What she knew was that if she went to her doctor, her misfortune really could become public property. Doctors guaranteed confidentiality, it was a part of their oath, and a woman who made her living as a lawyer or a cleaning woman or a Realtor could probably count on getting it. Tess might get it herself, it was certainly possible. Probable, even. On the other hand, look what had happened to Farrah Fawcett: tabloid-fodder when some hospital employee blabbed. Tess herself had heard rumors about the psychiatric misadventures of a male novelist who had been a chart staple for years with his tales of lusty derring-do. Her own agent had passed the juiciest of these rumors on to Tess over lunch not two months ago… and Tess had listened.

I did more than listen, she thought as she looked at her magnified, beaten self. I passed that puppy on just as soon as I could.

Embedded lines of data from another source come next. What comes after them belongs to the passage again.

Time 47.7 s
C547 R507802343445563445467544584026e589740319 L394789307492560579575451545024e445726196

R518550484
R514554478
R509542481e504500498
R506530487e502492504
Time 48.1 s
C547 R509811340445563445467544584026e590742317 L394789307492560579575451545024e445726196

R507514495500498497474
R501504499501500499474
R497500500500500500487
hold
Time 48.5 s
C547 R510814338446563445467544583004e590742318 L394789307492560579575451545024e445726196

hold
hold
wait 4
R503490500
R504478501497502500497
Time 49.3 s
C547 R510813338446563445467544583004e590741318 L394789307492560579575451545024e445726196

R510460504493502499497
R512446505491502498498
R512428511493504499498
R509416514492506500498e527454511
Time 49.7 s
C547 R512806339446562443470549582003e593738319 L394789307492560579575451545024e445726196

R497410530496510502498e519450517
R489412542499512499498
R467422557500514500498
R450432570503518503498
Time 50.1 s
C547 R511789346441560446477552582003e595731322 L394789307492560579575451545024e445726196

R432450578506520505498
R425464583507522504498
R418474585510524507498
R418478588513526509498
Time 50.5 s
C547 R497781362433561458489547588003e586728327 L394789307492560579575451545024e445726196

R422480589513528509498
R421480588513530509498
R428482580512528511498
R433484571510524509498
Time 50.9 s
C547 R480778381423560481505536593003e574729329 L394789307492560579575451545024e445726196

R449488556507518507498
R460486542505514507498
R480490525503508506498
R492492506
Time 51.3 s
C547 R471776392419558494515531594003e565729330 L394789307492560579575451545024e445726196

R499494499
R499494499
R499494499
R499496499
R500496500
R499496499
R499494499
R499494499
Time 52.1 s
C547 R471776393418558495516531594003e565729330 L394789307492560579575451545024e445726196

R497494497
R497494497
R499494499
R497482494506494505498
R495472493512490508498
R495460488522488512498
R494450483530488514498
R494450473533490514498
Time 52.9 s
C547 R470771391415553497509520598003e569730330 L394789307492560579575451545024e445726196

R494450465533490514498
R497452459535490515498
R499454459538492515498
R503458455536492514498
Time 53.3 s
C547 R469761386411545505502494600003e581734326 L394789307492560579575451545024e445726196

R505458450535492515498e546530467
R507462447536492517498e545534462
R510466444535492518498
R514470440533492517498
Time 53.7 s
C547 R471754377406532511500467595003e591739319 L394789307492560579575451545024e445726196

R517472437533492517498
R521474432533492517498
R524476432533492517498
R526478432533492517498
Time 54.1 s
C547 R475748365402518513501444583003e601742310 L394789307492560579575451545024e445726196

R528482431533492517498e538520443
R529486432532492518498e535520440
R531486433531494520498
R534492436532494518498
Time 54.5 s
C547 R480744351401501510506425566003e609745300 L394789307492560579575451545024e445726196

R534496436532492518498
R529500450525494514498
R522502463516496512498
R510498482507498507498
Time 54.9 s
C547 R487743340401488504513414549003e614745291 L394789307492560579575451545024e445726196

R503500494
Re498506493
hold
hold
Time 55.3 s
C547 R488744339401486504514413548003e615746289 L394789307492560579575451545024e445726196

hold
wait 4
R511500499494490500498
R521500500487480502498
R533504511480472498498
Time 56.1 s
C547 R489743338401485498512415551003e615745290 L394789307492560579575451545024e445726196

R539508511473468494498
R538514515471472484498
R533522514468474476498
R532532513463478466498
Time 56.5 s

Even if the doctor and his staff kept mum about the lady mystery writer who had been beaten, raped, and robbed on her way home from a public appearance, what about the other patients who might see her in the waiting room? To some of them she wouldn’t be just another woman with a bruised face that practically screamed beating; she would be Stoke Village’s resident novelist, you know the one, they made a TV movie about her old lady detectives a year or two ago, it was on Lifetime Channel, and my God, you should have seen her.

Her nose wasn’t broken, after all. It was hard to believe anything could hurt that badly and not be broken, but it wasn’t. Swollen (of course, poor thing), and it hurt, but she could breathe through it and she had some Vicodin upstairs that would manage the pain tonight. But she had a couple of blooming shiners, a bruised and swollen cheek, and a ring of bruises around her throat. That was the worst, the sort of necklace people got in only one way. There were also assorted bumps, bruises, and scratches on her back, legs, and tushie. But clothes and hose would hide the worst of those.

Great. I’m a poet and I don’t know it.

“The throat… I could wear a turtleneck…”

Absolutely. October was turtleneck weather. As for Patsy, she could say she’d fallen downstairs and hit her face in the night. Say that—

“That I thought I heard a noise and Fritzy got between my feet when I went downstairs to check.”

Fritzy heard his name and meowed from the bathroom door.